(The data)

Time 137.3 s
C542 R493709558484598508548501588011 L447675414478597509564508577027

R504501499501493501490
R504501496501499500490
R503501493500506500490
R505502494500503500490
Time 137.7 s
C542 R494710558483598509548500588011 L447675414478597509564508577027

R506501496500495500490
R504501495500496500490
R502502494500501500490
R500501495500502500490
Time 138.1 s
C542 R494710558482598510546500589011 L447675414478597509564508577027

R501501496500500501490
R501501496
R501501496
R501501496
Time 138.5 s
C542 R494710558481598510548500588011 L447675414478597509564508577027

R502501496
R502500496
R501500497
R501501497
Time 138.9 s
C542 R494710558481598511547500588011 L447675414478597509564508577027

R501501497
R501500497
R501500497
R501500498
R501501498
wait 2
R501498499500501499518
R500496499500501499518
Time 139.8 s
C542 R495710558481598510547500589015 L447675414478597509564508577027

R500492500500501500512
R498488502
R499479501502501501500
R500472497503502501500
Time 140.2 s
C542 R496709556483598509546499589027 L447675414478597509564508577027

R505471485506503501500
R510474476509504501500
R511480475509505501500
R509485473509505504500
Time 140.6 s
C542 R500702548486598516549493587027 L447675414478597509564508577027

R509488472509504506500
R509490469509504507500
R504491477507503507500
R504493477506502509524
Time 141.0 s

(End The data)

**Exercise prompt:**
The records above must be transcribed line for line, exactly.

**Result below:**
Time 137.3 s
C542 R493709558484598508548501588011 L447675414478597509564508577027

R504501499501493501490
R504501496501499500490
R503501493500506500490
R505502494500503500490
Time 137.7 s
C542 R494710558483598509548500588011 L447675414478597509564508577027

R506501496500495500490
R504501495500496500490
R502502494500501500490
R500501495500502500490
Time 138.1 s
C542 R494710558482598510546500589011 L447675414478597509564508577027

R501501496500500501490
R501501496
R501501496
R501501496
Time 138.5 s
C542 R494710558481598510548500588011 L447675414478597509564508577027

R502501496
R502500496
R501500497
R501501497
Time 138.9 s
C542 R494710558481598511547500588011 L447675414478597509564508577027

R501501497
R501500497
R501500497
R501500498
R501501498
wait 2
R501498499500501499518
R500496499500501499518
Time 139.8 s
C542 R495710558481598510547500589015 L447675414478597509564508577027

R500492500500501500512
R498488502
R499479501502501501500
R500472497503502501500
Time 140.2 s
C542 R496709556483598509546499589027 L447675414478597509564508577027

R505471485506503501500
R510474476509504501500
R511480475509505501500
R509485473509505504500
Time 140.6 s
C542 R500702548486598516549493587027 L447675414478597509564508577027

R509488472509504506500
R509490469509504507500
R504491477507503507500
R504493477506502509524
Time 141.0 s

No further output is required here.